Constrained Natural Language Action Planning for Resilient Embodied Systems
Grayson Byrd, Corban Rivera, Bethany Kemp, Meghan Booker, Aurora Schmidt, Celso M de Melo, Lalithkumar Seenivasan, Mathias Unberath
TL;DR
This work tackles the unreliability of purely LLM-based planning in embodied tasks by introducing SCLPlan, a hybrid system that binds LLM reasoning to a formal symbolic planner via a PDDL domain to enforce hard constraints. The approach preserves the adaptability and generalization of LLMs while providing explicit verification and decision boundaries through Precondition Verification and a Global Symbolic Planner, improving reliability, repeatability, and transparency. Across ALFWorld, AI2Thor, and real-world Spot experiments, SCLPlan achieves substantial gains in Task Success, reduces planning cost metrics, and demonstrates robust transfer from simulation to physical hardware, outperforming both purely LLM and purely symbolic baselines. The results suggest a practical path toward resilient, open-world capable embodied systems, with potential for broader applicability as symbolic augmentations and low-level control mature.
Abstract
Replicating human-level intelligence in the execution of embodied tasks remains challenging due to the unconstrained nature of real-world environments. Novel use of large language models (LLMs) for task planning seeks to address the previously intractable state/action space of complex planning tasks, but hallucinations limit their reliability, and thus, viability beyond a research context. Additionally, the prompt engineering required to achieve adequate system performance lacks transparency, and thus, repeatability. In contrast to LLM planning, symbolic planning methods offer strong reliability and repeatability guarantees, but struggle to scale to the complexity and ambiguity of real-world tasks. We introduce a new robotic planning method that augments LLM planners with symbolic planning oversight to improve reliability and repeatability, and provide a transparent approach to defining hard constraints with considerably stronger clarity than traditional prompt engineering. Importantly, these augmentations preserve the reasoning capabilities of LLMs and retain impressive generalization in open-world environments.
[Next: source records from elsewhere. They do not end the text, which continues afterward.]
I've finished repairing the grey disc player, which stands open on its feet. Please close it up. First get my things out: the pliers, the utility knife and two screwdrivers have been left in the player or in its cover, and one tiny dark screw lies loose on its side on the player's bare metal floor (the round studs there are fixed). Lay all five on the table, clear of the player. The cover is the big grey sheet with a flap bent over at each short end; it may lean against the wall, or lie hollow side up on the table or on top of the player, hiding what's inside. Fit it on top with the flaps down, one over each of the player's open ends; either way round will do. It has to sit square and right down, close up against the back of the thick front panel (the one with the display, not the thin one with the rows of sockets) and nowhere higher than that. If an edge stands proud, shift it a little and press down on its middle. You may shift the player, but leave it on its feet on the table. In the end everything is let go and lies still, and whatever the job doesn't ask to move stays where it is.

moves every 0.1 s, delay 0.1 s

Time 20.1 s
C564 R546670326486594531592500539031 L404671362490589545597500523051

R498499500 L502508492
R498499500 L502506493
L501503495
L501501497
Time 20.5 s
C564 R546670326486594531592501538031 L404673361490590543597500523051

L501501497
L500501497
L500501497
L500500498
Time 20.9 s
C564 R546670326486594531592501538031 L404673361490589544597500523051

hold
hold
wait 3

We demonstrate our approach in simulated and real-world environments. On the ALFWorld planning benchmark, our approach outperforms current state-of-the-art methods, achieving a near-perfect 99% success rate. Deployment of our method to a real-world quadruped robot resulted in 100% task success compared to 50% and 30% for pure LLM and symbolic planners across embodied pick and place tasks. Our approach presents an effective strategy to enhance the reliability, repeatability and transparency of LLM-based robot planners while retaining their key strengths: flexibility and generalizability to complex real-world environments. We hope that this work will contribute to the broad goal of building resilient embodied intelligent systems.